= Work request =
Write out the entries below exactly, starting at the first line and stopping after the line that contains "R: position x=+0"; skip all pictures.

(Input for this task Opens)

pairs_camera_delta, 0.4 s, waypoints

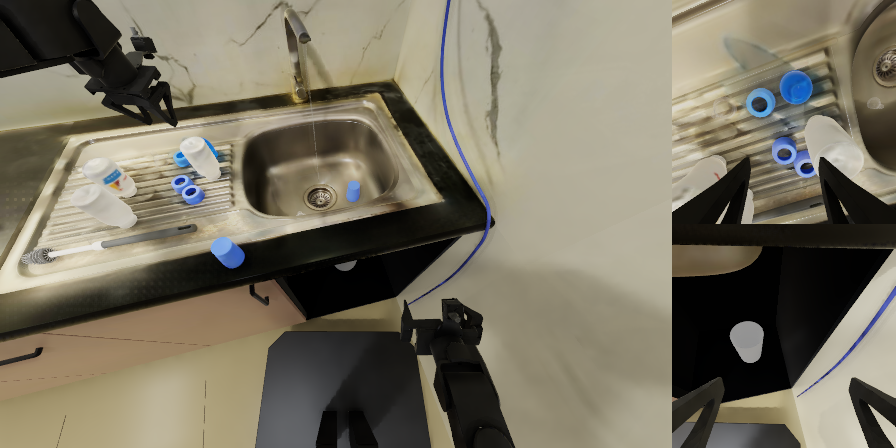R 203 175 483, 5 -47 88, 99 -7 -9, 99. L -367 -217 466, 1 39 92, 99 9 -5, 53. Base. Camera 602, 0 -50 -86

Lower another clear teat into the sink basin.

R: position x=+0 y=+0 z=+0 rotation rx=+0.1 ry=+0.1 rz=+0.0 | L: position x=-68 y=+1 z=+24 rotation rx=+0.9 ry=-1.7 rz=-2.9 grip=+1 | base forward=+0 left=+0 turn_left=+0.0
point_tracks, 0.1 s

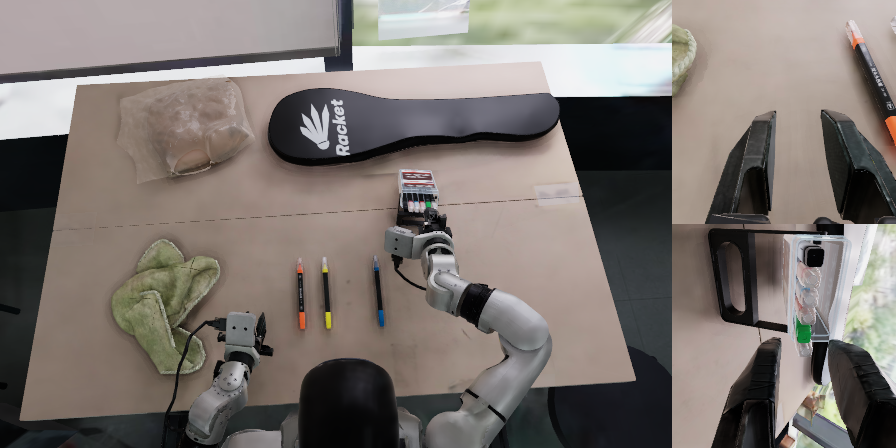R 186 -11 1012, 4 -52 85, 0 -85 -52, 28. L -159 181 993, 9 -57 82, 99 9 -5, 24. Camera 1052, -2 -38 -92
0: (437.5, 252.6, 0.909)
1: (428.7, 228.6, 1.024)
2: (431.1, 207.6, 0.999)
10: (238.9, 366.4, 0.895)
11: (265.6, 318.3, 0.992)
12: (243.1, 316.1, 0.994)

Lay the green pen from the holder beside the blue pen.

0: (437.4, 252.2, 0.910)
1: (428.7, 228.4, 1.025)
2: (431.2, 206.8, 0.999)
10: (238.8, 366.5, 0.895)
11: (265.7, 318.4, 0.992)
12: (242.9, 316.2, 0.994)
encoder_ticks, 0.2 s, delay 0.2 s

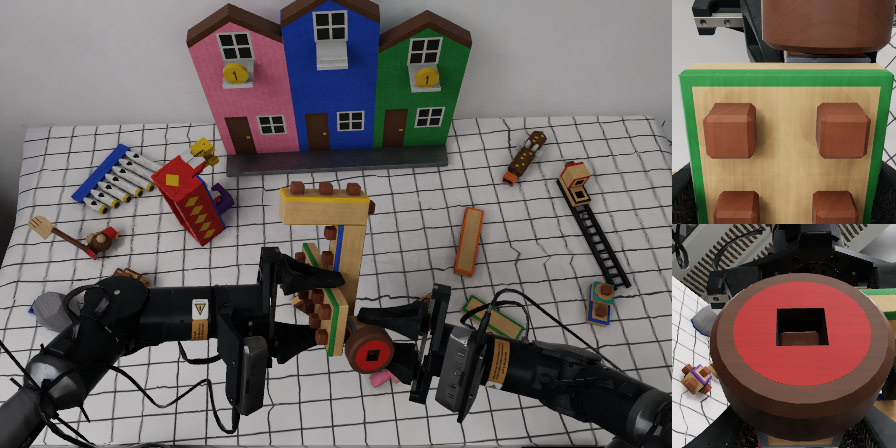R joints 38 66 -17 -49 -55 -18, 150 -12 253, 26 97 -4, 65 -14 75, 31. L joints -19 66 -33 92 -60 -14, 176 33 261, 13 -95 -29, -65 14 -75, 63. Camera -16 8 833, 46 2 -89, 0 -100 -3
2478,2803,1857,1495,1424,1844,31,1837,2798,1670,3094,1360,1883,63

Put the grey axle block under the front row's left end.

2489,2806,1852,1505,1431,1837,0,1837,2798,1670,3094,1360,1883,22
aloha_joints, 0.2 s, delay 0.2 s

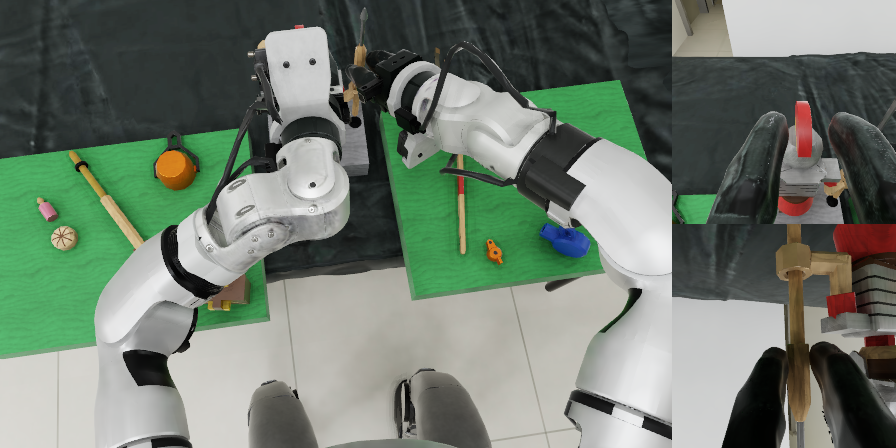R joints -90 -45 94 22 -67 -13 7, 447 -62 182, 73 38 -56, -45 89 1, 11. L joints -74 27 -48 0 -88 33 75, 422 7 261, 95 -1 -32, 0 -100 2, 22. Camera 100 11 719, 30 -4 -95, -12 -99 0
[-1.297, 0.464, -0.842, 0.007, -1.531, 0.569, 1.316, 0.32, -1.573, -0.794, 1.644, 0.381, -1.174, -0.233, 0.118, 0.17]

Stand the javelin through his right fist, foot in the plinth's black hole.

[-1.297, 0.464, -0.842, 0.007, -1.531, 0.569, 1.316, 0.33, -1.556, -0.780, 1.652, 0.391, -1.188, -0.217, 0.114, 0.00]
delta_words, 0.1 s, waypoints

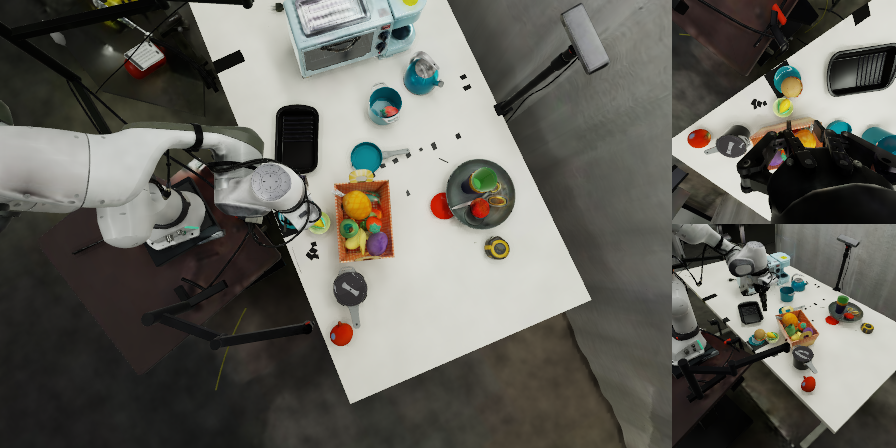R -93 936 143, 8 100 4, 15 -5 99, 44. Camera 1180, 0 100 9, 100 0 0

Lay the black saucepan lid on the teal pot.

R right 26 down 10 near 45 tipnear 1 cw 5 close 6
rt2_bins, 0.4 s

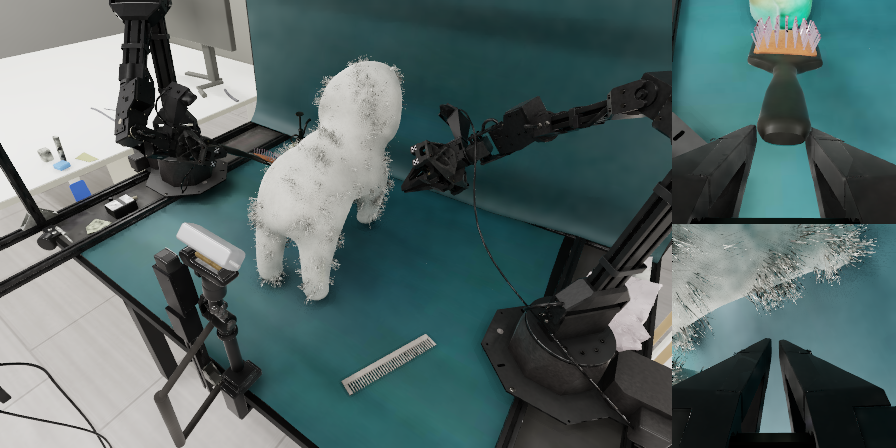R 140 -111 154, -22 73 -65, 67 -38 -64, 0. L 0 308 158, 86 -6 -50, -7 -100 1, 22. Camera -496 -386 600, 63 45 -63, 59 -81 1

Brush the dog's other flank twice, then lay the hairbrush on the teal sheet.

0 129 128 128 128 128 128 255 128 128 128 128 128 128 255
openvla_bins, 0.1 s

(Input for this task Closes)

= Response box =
pairs_camera_delta, 0.4 s, waypoints

R 203 175 483, 5 -47 88, 99 -7 -9, 99. L -367 -217 466, 1 39 92, 99 9 -5, 53. Base. Camera 602, 0 -50 -86

Lower another clear teat into the sink basin.

R: position x=+0 y=+0 z=+0 rotation rx=+0.1 ry=+0.1 rz=+0.0 | L: position x=-68 y=+1 z=+24 rotation rx=+0.9 ry=-1.7 rz=-2.9 grip=+1 | base forward=+0 left=+0 turn_left=+0.0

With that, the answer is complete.